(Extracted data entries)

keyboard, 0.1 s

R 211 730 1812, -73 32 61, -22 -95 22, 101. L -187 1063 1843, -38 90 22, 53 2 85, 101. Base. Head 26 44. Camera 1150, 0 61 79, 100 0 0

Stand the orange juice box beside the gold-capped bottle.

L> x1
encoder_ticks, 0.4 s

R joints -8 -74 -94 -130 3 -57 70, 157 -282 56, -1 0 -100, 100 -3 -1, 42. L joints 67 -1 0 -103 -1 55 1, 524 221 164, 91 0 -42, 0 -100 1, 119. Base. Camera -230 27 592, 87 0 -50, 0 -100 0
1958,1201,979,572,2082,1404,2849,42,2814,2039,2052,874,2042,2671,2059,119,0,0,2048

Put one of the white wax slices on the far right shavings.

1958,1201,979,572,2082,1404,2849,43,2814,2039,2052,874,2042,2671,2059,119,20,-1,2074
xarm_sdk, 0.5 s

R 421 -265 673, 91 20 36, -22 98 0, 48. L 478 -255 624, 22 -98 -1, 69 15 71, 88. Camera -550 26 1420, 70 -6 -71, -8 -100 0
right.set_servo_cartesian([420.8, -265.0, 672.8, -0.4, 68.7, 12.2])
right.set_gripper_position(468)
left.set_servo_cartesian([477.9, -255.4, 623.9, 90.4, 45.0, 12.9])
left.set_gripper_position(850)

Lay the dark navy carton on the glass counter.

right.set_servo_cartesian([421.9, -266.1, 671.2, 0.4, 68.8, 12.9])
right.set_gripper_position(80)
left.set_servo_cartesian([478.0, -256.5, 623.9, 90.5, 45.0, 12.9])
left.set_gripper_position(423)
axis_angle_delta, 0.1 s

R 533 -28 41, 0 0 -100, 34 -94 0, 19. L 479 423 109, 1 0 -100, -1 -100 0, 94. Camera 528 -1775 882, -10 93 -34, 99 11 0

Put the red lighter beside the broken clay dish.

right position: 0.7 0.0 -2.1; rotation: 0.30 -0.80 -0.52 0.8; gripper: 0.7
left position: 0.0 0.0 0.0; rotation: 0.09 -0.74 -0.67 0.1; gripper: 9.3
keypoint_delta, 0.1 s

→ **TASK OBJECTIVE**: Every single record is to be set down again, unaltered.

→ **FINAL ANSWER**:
keyboard, 0.1 s

R 211 730 1812, -73 32 61, -22 -95 22, 101. L -187 1063 1843, -38 90 22, 53 2 85, 101. Base. Head 26 44. Camera 1150, 0 61 79, 100 0 0

Stand the orange juice box beside the gold-capped bottle.

L> x1
encoder_ticks, 0.4 s

R joints -8 -74 -94 -130 3 -57 70, 157 -282 56, -1 0 -100, 100 -3 -1, 42. L joints 67 -1 0 -103 -1 55 1, 524 221 164, 91 0 -42, 0 -100 1, 119. Base. Camera -230 27 592, 87 0 -50, 0 -100 0
1958,1201,979,572,2082,1404,2849,42,2814,2039,2052,874,2042,2671,2059,119,0,0,2048

Put one of the white wax slices on the far right shavings.

1958,1201,979,572,2082,1404,2849,43,2814,2039,2052,874,2042,2671,2059,119,20,-1,2074
xarm_sdk, 0.5 s

R 421 -265 673, 91 20 36, -22 98 0, 48. L 478 -255 624, 22 -98 -1, 69 15 71, 88. Camera -550 26 1420, 70 -6 -71, -8 -100 0
right.set_servo_cartesian([420.8, -265.0, 672.8, -0.4, 68.7, 12.2])
right.set_gripper_position(468)
left.set_servo_cartesian([477.9, -255.4, 623.9, 90.4, 45.0, 12.9])
left.set_gripper_position(850)

Lay the dark navy carton on the glass counter.

right.set_servo_cartesian([421.9, -266.1, 671.2, 0.4, 68.8, 12.9])
right.set_gripper_position(80)
left.set_servo_cartesian([478.0, -256.5, 623.9, 90.5, 45.0, 12.9])
left.set_gripper_position(423)
axis_angle_delta, 0.1 s

R 533 -28 41, 0 0 -100, 34 -94 0, 19. L 479 423 109, 1 0 -100, -1 -100 0, 94. Camera 528 -1775 882, -10 93 -34, 99 11 0

Put the red lighter beside the broken clay dish.

right position: 0.7 0.0 -2.1; rotation: 0.30 -0.80 -0.52 0.8; gripper: 0.7
left position: 0.0 0.0 0.0; rotation: 0.09 -0.74 -0.67 0.1; gripper: 9.3
keypoint_delta, 0.1 s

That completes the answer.